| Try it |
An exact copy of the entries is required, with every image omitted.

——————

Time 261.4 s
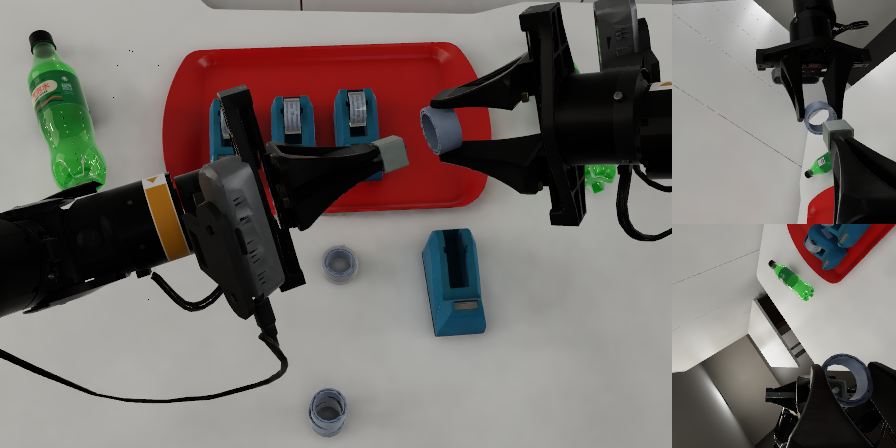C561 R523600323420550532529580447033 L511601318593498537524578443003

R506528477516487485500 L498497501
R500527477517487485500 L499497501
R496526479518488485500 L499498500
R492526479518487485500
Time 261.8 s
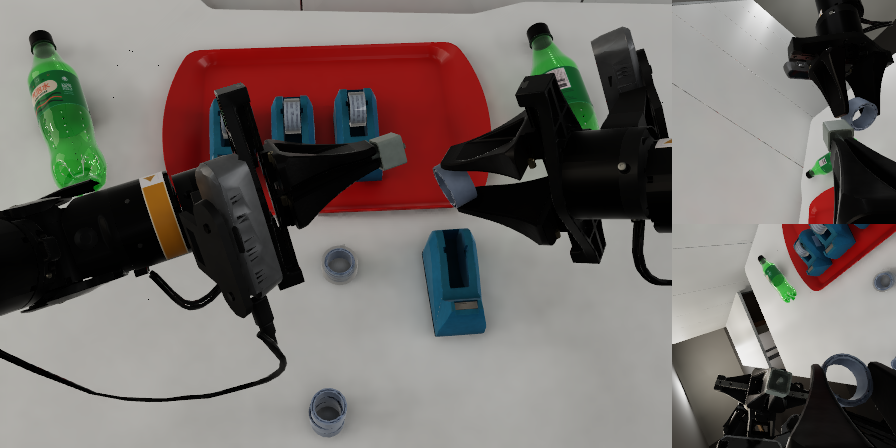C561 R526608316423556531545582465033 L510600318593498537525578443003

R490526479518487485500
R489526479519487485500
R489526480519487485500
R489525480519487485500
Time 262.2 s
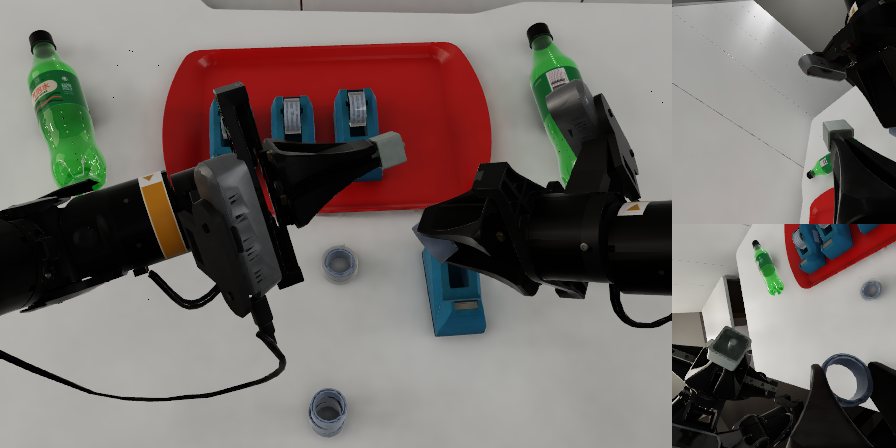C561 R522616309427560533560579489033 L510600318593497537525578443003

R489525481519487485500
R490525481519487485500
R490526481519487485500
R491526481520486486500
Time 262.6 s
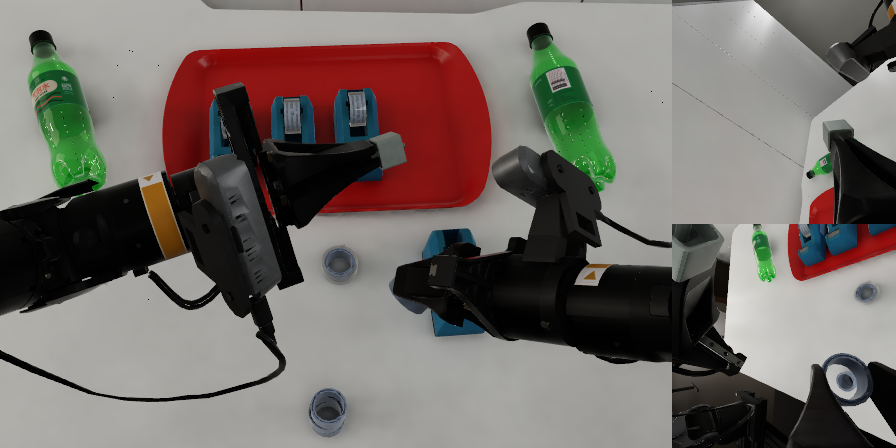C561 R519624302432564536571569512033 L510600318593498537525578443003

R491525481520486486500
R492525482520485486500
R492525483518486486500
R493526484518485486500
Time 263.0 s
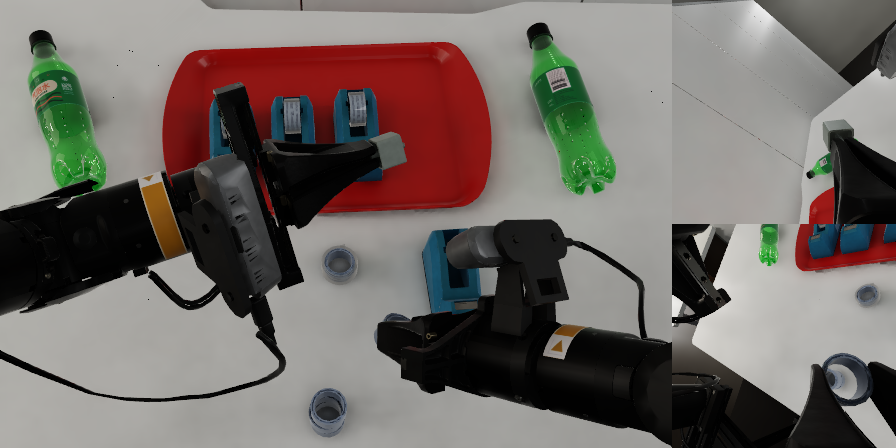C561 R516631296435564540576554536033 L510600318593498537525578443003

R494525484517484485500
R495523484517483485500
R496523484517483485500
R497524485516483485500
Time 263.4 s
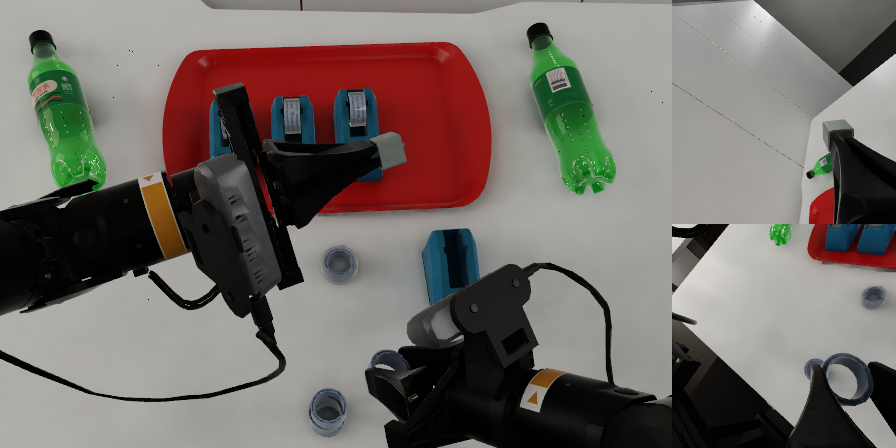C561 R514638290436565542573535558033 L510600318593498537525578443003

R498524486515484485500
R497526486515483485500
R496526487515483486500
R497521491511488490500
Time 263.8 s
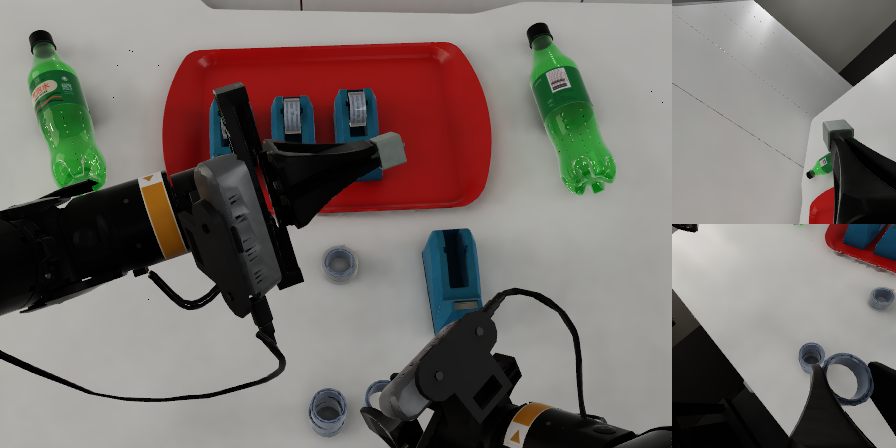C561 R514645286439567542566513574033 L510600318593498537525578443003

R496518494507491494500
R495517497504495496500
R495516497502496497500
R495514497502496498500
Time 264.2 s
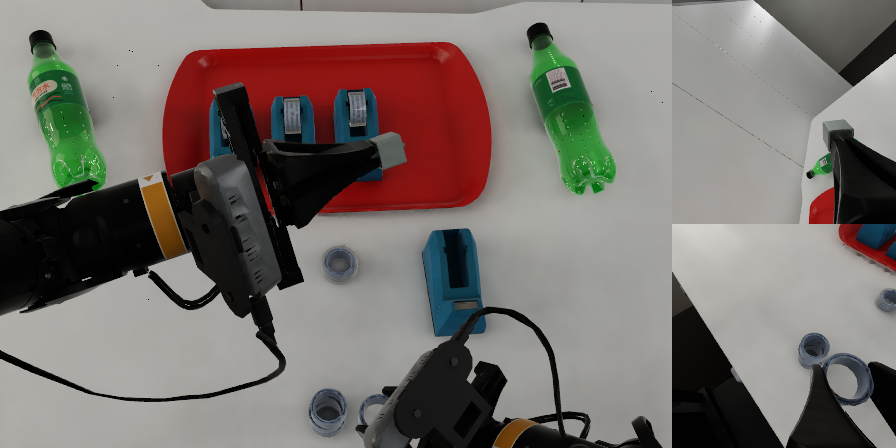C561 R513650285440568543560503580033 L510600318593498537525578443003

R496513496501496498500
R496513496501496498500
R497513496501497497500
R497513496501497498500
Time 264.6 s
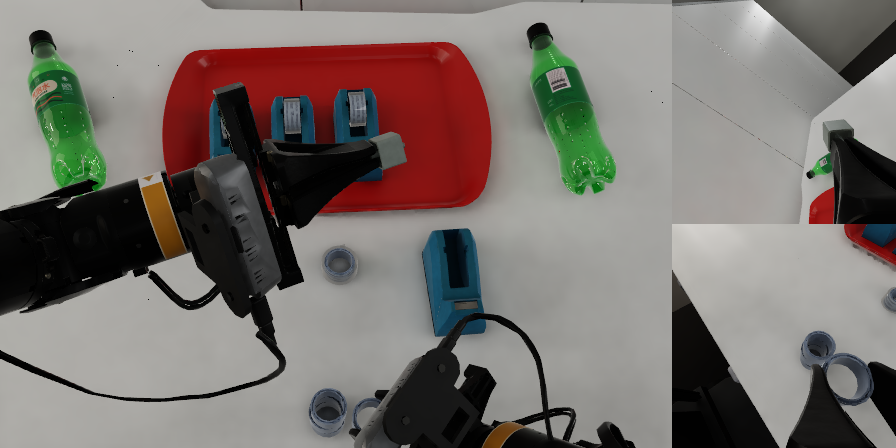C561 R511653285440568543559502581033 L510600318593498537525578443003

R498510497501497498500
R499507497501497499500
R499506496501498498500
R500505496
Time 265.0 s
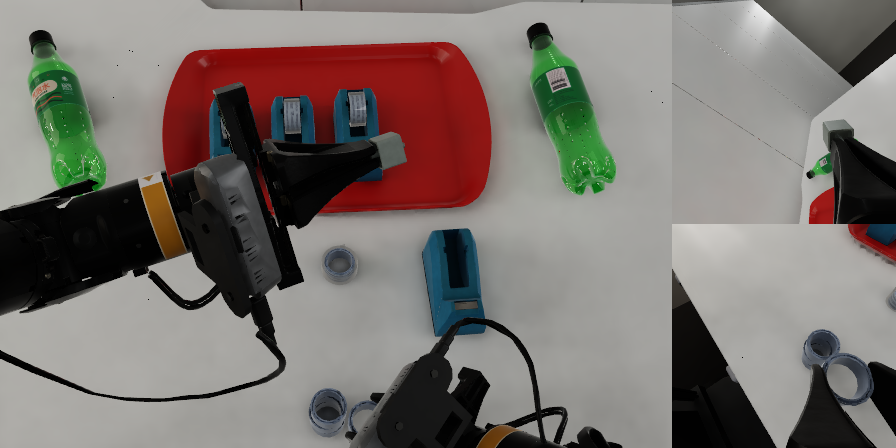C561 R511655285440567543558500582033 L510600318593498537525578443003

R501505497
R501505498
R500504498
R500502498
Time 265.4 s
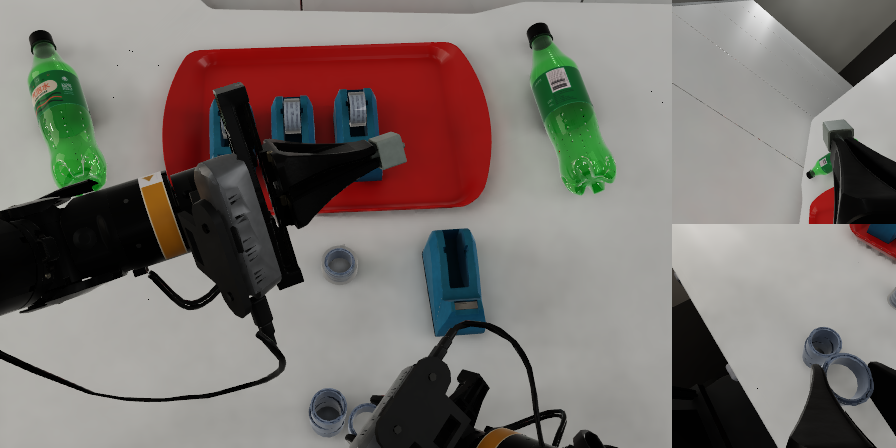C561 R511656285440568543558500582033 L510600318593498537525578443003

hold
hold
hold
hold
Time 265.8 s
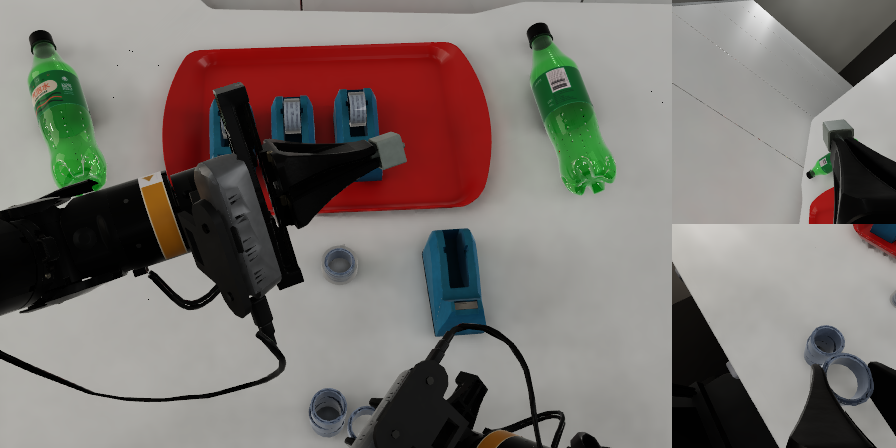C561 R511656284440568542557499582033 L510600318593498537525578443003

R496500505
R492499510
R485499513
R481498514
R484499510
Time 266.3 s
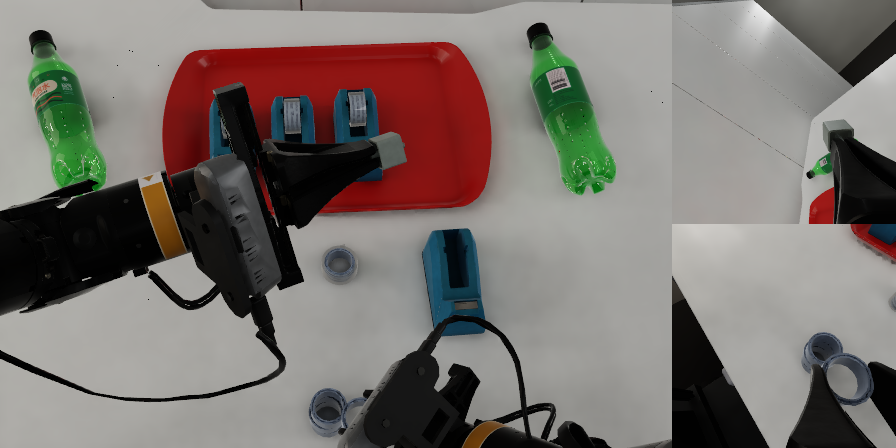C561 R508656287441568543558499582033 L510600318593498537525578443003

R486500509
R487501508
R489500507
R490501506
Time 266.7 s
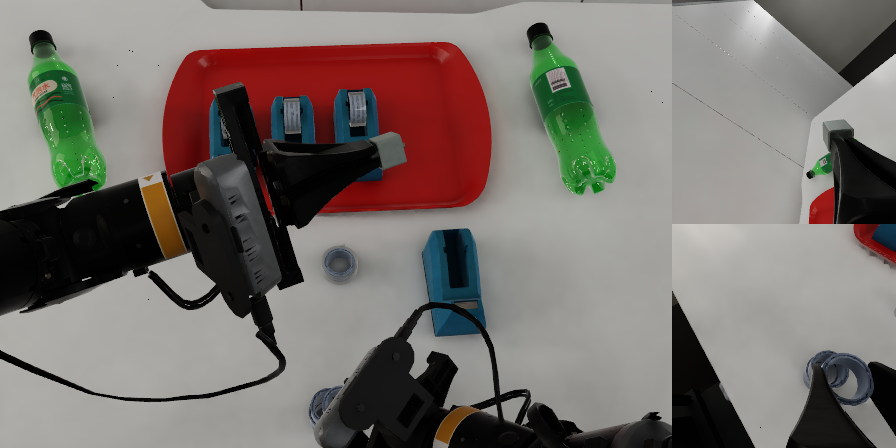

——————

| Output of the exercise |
Time 261.4 s
C561 R523600323420550532529580447033 L511601318593498537524578443003

R506528477516487485500 L498497501
R500527477517487485500 L499497501
R496526479518488485500 L499498500
R492526479518487485500
Time 261.8 s
C561 R526608316423556531545582465033 L510600318593498537525578443003

R490526479518487485500
R489526479519487485500
R489526480519487485500
R489525480519487485500
Time 262.2 s
C561 R522616309427560533560579489033 L510600318593497537525578443003

R489525481519487485500
R490525481519487485500
R490526481519487485500
R491526481520486486500
Time 262.6 s
C561 R519624302432564536571569512033 L510600318593498537525578443003

R491525481520486486500
R492525482520485486500
R492525483518486486500
R493526484518485486500
Time 263.0 s
C561 R516631296435564540576554536033 L510600318593498537525578443003

R494525484517484485500
R495523484517483485500
R496523484517483485500
R497524485516483485500
Time 263.4 s
C561 R514638290436565542573535558033 L510600318593498537525578443003

R498524486515484485500
R497526486515483485500
R496526487515483486500
R497521491511488490500
Time 263.8 s
C561 R514645286439567542566513574033 L510600318593498537525578443003

R496518494507491494500
R495517497504495496500
R495516497502496497500
R495514497502496498500
Time 264.2 s
C561 R513650285440568543560503580033 L510600318593498537525578443003

R496513496501496498500
R496513496501496498500
R497513496501497497500
R497513496501497498500
Time 264.6 s
C561 R511653285440568543559502581033 L510600318593498537525578443003

R498510497501497498500
R499507497501497499500
R499506496501498498500
R500505496
Time 265.0 s
C561 R511655285440567543558500582033 L510600318593498537525578443003

R501505497
R501505498
R500504498
R500502498
Time 265.4 s
C561 R511656285440568543558500582033 L510600318593498537525578443003

hold
hold
hold
hold
Time 265.8 s
C561 R511656284440568542557499582033 L510600318593498537525578443003

R496500505
R492499510
R485499513
R481498514
R484499510
Time 266.3 s
C561 R508656287441568543558499582033 L510600318593498537525578443003

R486500509
R487501508
R489500507
R490501506
Time 266.7 s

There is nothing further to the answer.